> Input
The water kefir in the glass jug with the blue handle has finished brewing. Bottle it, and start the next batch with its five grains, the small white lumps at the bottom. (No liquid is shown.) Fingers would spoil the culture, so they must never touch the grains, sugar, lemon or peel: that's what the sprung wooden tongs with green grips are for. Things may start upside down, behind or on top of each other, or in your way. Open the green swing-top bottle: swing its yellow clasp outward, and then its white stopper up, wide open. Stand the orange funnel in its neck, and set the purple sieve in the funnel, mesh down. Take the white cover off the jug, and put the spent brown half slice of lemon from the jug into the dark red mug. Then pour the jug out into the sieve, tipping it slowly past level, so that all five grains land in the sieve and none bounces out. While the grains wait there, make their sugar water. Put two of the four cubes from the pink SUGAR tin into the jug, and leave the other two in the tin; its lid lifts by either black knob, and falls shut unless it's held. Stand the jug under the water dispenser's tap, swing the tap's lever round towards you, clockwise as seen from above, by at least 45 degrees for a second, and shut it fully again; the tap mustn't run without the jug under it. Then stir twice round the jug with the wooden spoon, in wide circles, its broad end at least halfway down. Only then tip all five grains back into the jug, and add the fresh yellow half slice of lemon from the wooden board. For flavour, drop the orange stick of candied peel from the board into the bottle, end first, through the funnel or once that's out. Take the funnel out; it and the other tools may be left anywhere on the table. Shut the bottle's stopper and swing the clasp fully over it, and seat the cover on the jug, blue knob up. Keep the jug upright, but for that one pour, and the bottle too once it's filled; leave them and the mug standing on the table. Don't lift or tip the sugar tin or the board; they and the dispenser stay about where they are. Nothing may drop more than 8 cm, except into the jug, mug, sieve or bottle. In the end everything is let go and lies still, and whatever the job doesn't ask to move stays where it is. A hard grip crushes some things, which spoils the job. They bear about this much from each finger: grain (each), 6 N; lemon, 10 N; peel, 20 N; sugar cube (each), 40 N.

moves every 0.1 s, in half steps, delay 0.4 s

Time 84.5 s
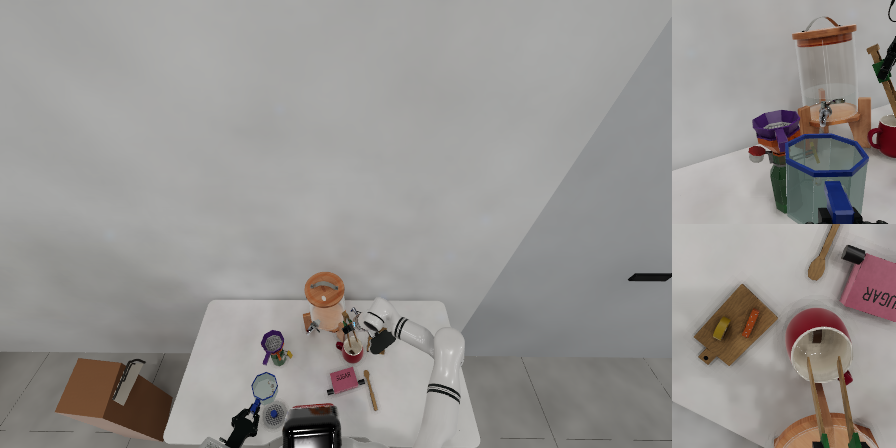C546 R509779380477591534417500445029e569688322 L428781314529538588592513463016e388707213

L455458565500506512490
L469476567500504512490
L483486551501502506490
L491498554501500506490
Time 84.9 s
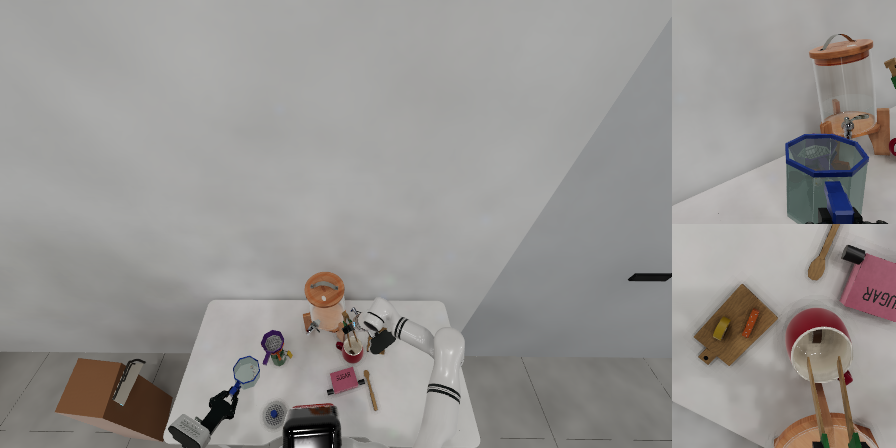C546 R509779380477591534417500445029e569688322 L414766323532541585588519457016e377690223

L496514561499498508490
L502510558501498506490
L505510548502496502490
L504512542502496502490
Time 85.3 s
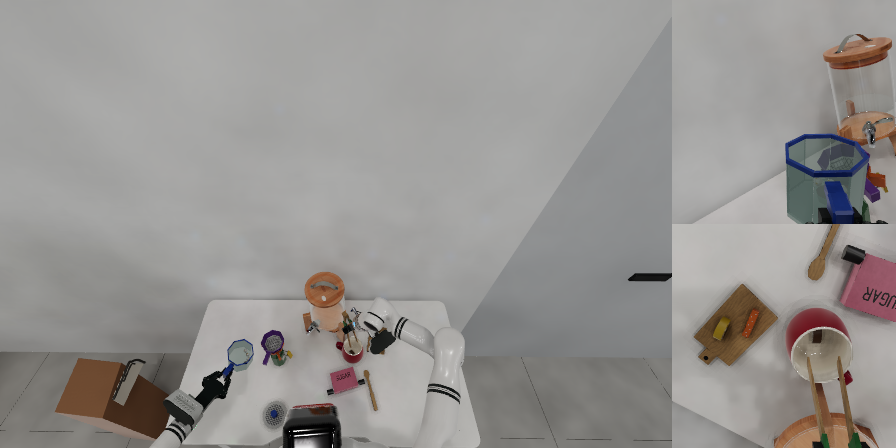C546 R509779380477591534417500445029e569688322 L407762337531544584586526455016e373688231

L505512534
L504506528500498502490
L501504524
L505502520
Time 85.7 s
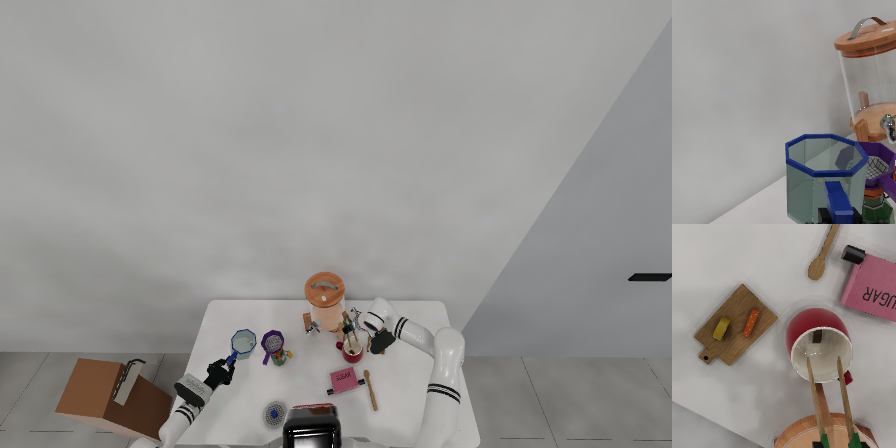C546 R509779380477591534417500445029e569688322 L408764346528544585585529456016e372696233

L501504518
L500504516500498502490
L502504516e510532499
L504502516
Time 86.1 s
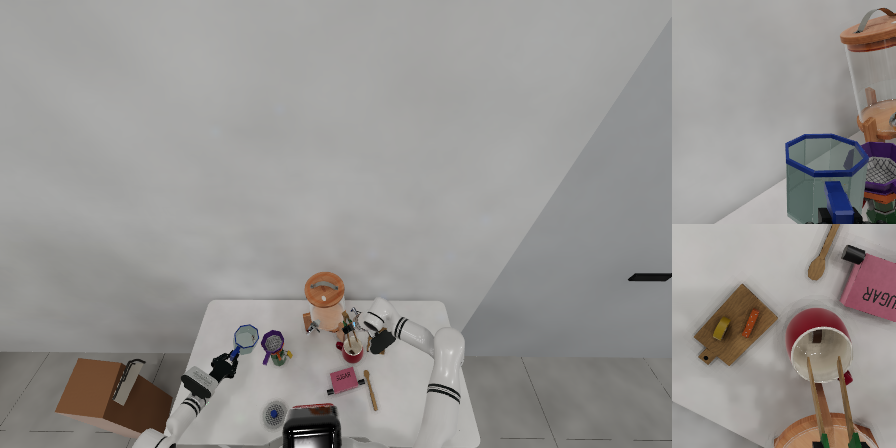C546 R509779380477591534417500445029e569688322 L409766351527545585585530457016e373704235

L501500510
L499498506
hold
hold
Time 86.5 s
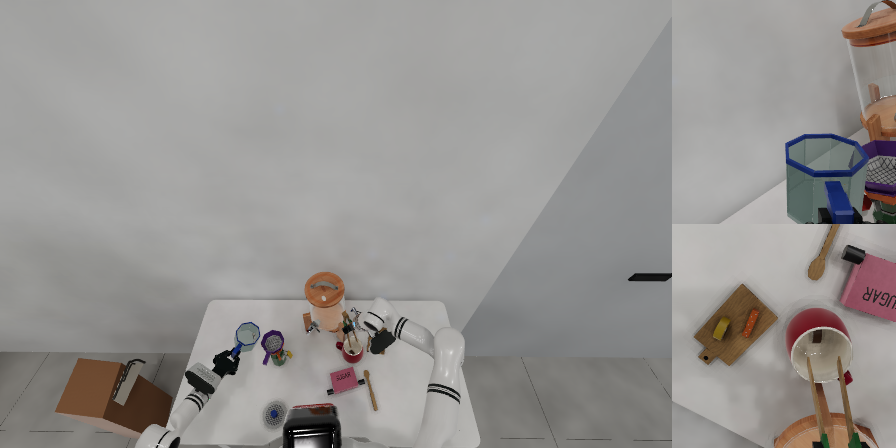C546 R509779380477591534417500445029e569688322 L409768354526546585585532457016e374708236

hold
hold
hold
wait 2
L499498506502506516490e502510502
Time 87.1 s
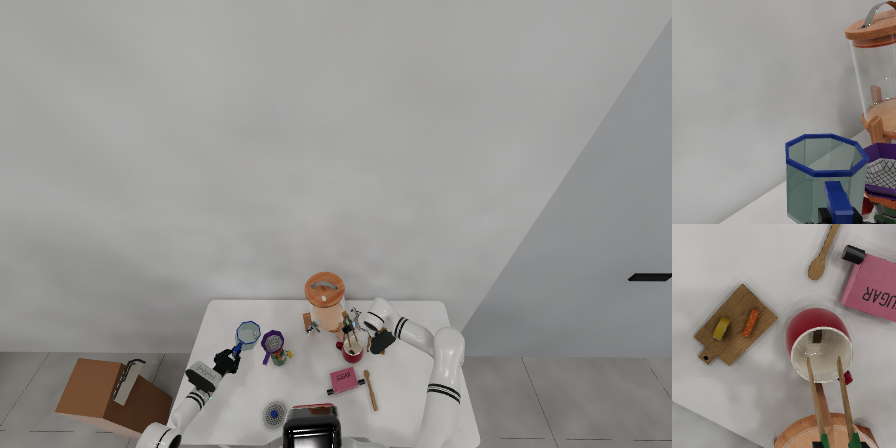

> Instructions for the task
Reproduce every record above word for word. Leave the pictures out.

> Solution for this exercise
The water kefir in the glass jug with the blue handle has finished brewing. Bottle it, and start the next batch with its five grains, the small white lumps at the bottom. (No liquid is shown.) Fingers would spoil the culture, so they must never touch the grains, sugar, lemon or peel: that's what the sprung wooden tongs with green grips are for. Things may start upside down, behind or on top of each other, or in your way. Open the green swing-top bottle: swing its yellow clasp outward, and then its white stopper up, wide open. Stand the orange funnel in its neck, and set the purple sieve in the funnel, mesh down. Take the white cover off the jug, and put the spent brown half slice of lemon from the jug into the dark red mug. Then pour the jug out into the sieve, tipping it slowly past level, so that all five grains land in the sieve and none bounces out. While the grains wait there, make their sugar water. Put two of the four cubes from the pink SUGAR tin into the jug, and leave the other two in the tin; its lid lifts by either black knob, and falls shut unless it's held. Stand the jug under the water dispenser's tap, swing the tap's lever round towards you, clockwise as seen from above, by at least 45 degrees for a second, and shut it fully again; the tap mustn't run without the jug under it. Then stir twice round the jug with the wooden spoon, in wide circles, its broad end at least halfway down. Only then tip all five grains back into the jug, and add the fresh yellow half slice of lemon from the wooden board. For flavour, drop the orange stick of candied peel from the board into the bottle, end first, through the funnel or once that's out. Take the funnel out; it and the other tools may be left anywhere on the table. Shut the bottle's stopper and swing the clasp fully over it, and seat the cover on the jug, blue knob up. Keep the jug upright, but for that one pour, and the bottle too once it's filled; leave them and the mug standing on the table. Don't lift or tip the sugar tin or the board; they and the dispenser stay about where they are. Nothing may drop more than 8 cm, except into the jug, mug, sieve or bottle. In the end everything is let go and lies still, and whatever the job doesn't ask to move stays where it is. A hard grip crushes some things, which spoils the job. They bear about this much from each finger: grain (each), 6 N; lemon, 10 N; peel, 20 N; sugar cube (each), 40 N.

moves every 0.1 s, in half steps, delay 0.4 s

Time 84.5 s
C546 R509779380477591534417500445029e569688322 L428781314529538588592513463016e388707213

L455458565500506512490
L469476567500504512490
L483486551501502506490
L491498554501500506490
Time 84.9 s
C546 R509779380477591534417500445029e569688322 L414766323532541585588519457016e377690223

L496514561499498508490
L502510558501498506490
L505510548502496502490
L504512542502496502490
Time 85.3 s
C546 R509779380477591534417500445029e569688322 L407762337531544584586526455016e373688231

L505512534
L504506528500498502490
L501504524
L505502520
Time 85.7 s
C546 R509779380477591534417500445029e569688322 L408764346528544585585529456016e372696233

L501504518
L500504516500498502490
L502504516e510532499
L504502516
Time 86.1 s
C546 R509779380477591534417500445029e569688322 L409766351527545585585530457016e373704235

L501500510
L499498506
hold
hold
Time 86.5 s
C546 R509779380477591534417500445029e569688322 L409768354526546585585532457016e374708236

hold
hold
hold
wait 2
L499498506502506516490e502510502
Time 87.1 s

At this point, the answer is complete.